The world is generating 2.5 quintillion bytes of data per day, and unstructured data is a problem for 95% of companies. One problem companies face is how to store all of this data, along with clearing enough bandwidth to transfer big data.
SEE: Report: SMB’s unprepared to tackle data privacy (TechRepublic Premium)
This is where data compression enters the conversation. In data compression, data is encoded by using fewer bits than the original data. There are two approaches to data compression: Lossless compression, which eliminates redundancy but does not lose any of the original data; and lossy data compression, which modifies data by removing unnecessary or less important information.
Using data compression in the transmission and storage of big data is important because it reduces the amount of network bandwidth and storage that IT must provision for that data. Just as important, there are some types of big data that you don’t really want to keep—such as the jitter from device-to-device handshakes that are part of Internet of Things (IoT) communications data.

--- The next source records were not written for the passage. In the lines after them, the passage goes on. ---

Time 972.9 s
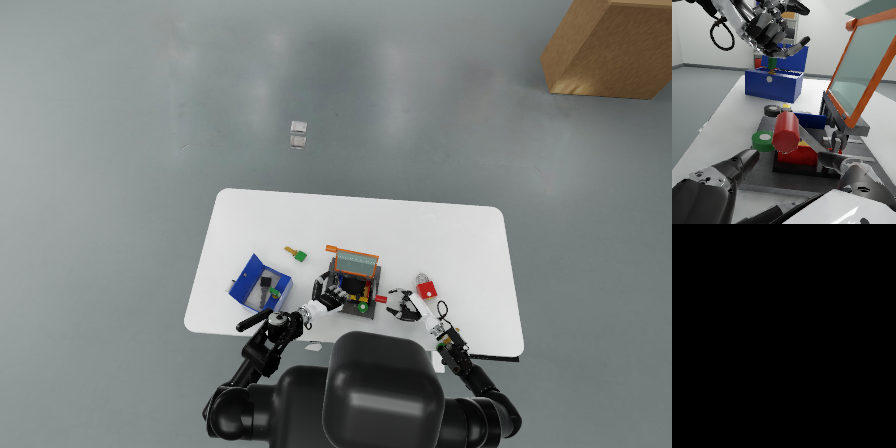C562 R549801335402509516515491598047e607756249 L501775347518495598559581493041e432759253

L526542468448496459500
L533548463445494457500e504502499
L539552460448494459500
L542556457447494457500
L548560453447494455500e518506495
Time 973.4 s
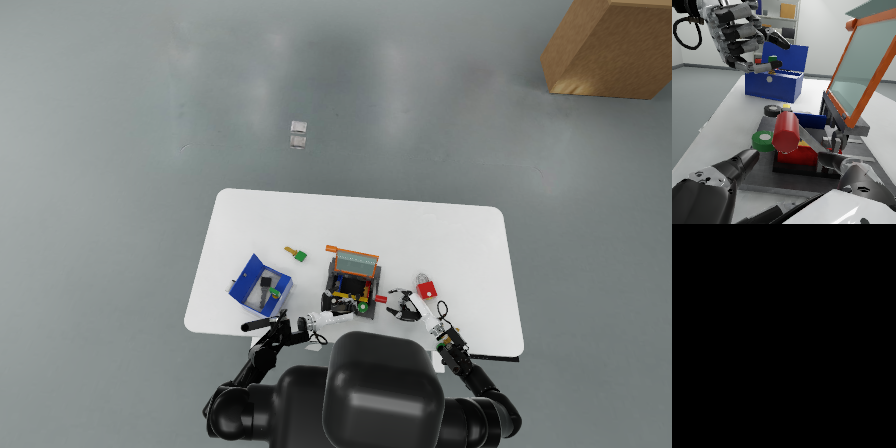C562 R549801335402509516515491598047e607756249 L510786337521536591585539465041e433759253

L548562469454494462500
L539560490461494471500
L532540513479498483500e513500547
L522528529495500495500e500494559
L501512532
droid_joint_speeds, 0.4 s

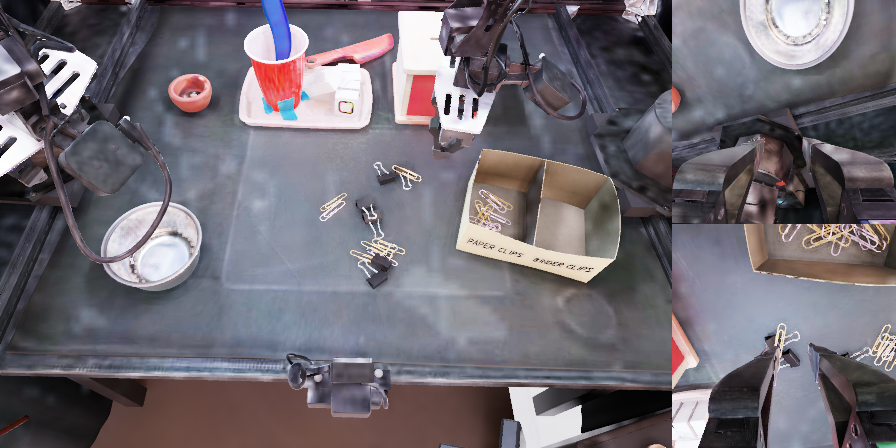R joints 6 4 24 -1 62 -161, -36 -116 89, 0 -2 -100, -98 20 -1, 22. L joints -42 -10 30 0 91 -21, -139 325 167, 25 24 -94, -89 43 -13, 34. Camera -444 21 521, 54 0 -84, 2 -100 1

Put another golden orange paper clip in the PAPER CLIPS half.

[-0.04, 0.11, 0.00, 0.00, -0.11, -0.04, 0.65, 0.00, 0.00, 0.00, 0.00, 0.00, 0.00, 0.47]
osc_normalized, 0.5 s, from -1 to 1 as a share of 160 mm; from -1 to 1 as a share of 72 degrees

However, to maximize your data compression operations on big data, you have to know when and where to use the different types of data compression tools and formulas that are available. Here are several useful guidelines to keep in mind when you select a data compression methodology.
When to use lossless data compression
If you have a big data application and you can’t afford to lose any data, and you need to unpack every byte of data that you compress, you’ll want a lossless data compression methodology.
SEE: Navigating data privacy (free PDF) (TechRepublic)
An example of when you would want lossless data compression, even if it means that you have to store more data, is when you’re compressing data that originates from a database. At the time that you choose to recommit this data to its database, you’ll need to unpack the full data so it can match up with the data on the database side and be stored.
When to use lossy data compression
There are times when you don’t need or want all of the data, such as jitter from IoT and network appliances. You don’t need that data—only the data that gives you contextual information that you need for the business. A second example is the use of artificial intelligence (AI) in data compression formulas that might be used at the frontend of a data ingestion process. If you are studying a specific problem and you only want data that directly relates to that problem, you might decide to have your data compression formula dis-include any data that isn’t relevant to the problem.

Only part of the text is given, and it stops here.